New funding boost for CYGNUS-Oz experiment

Members of the CYGNUS-Oz collaboration have received a funding injection of more than $90,000 that will enable the Australian team to play a pivotal role in the international quest to develop directional dark matter detectors.

The Australian National University grant will be used to purchase a camera readout for the CYGNUS-1 Time Projection Chamber (TPC) that will provide more detailed studies of directional particle events in the detector.

The funding was available through an ANU Major Equipment Committee (MEC) grant, which also included $10,000 contributions from the ANU Research School of Physics and  the Dark Matter Centre.

CYGNUS-1 is a prototype particle detector being used as a research and development test bed for a future large-scale dark matter experiment.

The prototype is already equipped with a wire readout to capture the ionisation charge from particle events and a photomultiplier has been purchased to capture the optical signal that is also produced by particles that cause scintillation in the detector.

The funding will enable the addition of a highly segmented optical readout to also capture the scintillation light generated in the avalanche region of the detectors; this enables a move from the current coarsely segmented 2D readout to a finely segmented 3D readout.

The Centre investigators applying for the grant were Lindsey Bignell (lead), Zuzana Slavkovska, Peter McNamara, Greg Lane, and Andrew Stuchbery, all from the ANU node.

The ANU CYGNUS-Oz team (from left) Zuzana Slavkovska, Lachlan McKie, Peter McNamara, Lindsey Bignell, Ferdos Dastgiri and Victoria Bashu.

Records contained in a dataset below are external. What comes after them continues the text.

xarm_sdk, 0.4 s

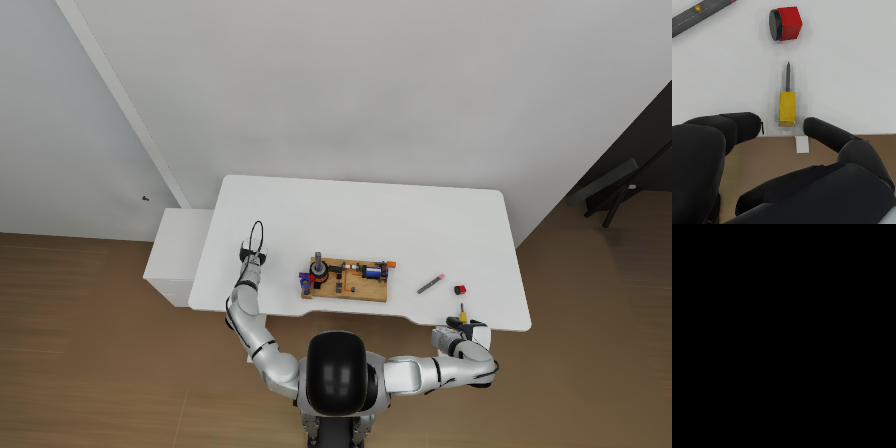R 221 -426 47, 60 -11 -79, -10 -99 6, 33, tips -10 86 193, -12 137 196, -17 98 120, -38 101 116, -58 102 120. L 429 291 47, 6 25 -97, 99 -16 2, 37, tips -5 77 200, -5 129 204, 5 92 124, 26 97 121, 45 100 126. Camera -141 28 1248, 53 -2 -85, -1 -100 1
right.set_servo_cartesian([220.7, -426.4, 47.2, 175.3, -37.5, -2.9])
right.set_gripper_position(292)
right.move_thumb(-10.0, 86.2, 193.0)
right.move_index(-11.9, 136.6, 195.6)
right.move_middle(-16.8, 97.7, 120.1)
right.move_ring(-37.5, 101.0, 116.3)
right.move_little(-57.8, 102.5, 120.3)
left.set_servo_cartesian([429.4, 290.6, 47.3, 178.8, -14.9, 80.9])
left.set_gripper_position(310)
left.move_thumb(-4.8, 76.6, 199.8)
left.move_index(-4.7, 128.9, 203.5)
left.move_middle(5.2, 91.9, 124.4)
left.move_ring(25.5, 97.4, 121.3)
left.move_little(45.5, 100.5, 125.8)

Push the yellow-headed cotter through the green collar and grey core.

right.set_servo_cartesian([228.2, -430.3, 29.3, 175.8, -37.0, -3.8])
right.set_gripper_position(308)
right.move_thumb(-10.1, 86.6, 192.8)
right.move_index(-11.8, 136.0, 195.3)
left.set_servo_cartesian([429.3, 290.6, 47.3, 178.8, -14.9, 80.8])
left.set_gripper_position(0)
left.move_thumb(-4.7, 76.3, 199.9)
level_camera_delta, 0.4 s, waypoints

The ANU is the main experimental hub for CYGNUS-Oz, which also includes researchers from the University of Adelaide, the University of Melbourne, and the University of Sydney.

Dr Bignell said the equipment purchase made possible through the funding would have a significant impact on the contribution the Australian collaboration could make to the international CYGNUS project.

“This will result in an instrument that is unique in the world among comparable highly segmented gas TPCs, and will enable several studies that are impossible without an intensified camera,” he said.

“These attributes will position CYGNUS-1 as a unique facility that enables investigations of low-energy particle events to address outstanding research questions that are relevant to building larger-scale detectors in Australia, and in international laboratories,” Dr Bignell said.

The long-term vision is for a distributed network of large directional gas TPCs located at underground laboratories in the UK, Italy, US, Japan, and Australia with world leading sensitivity to dark matter detection, and the capability to perform ‘dark matter astronomy’.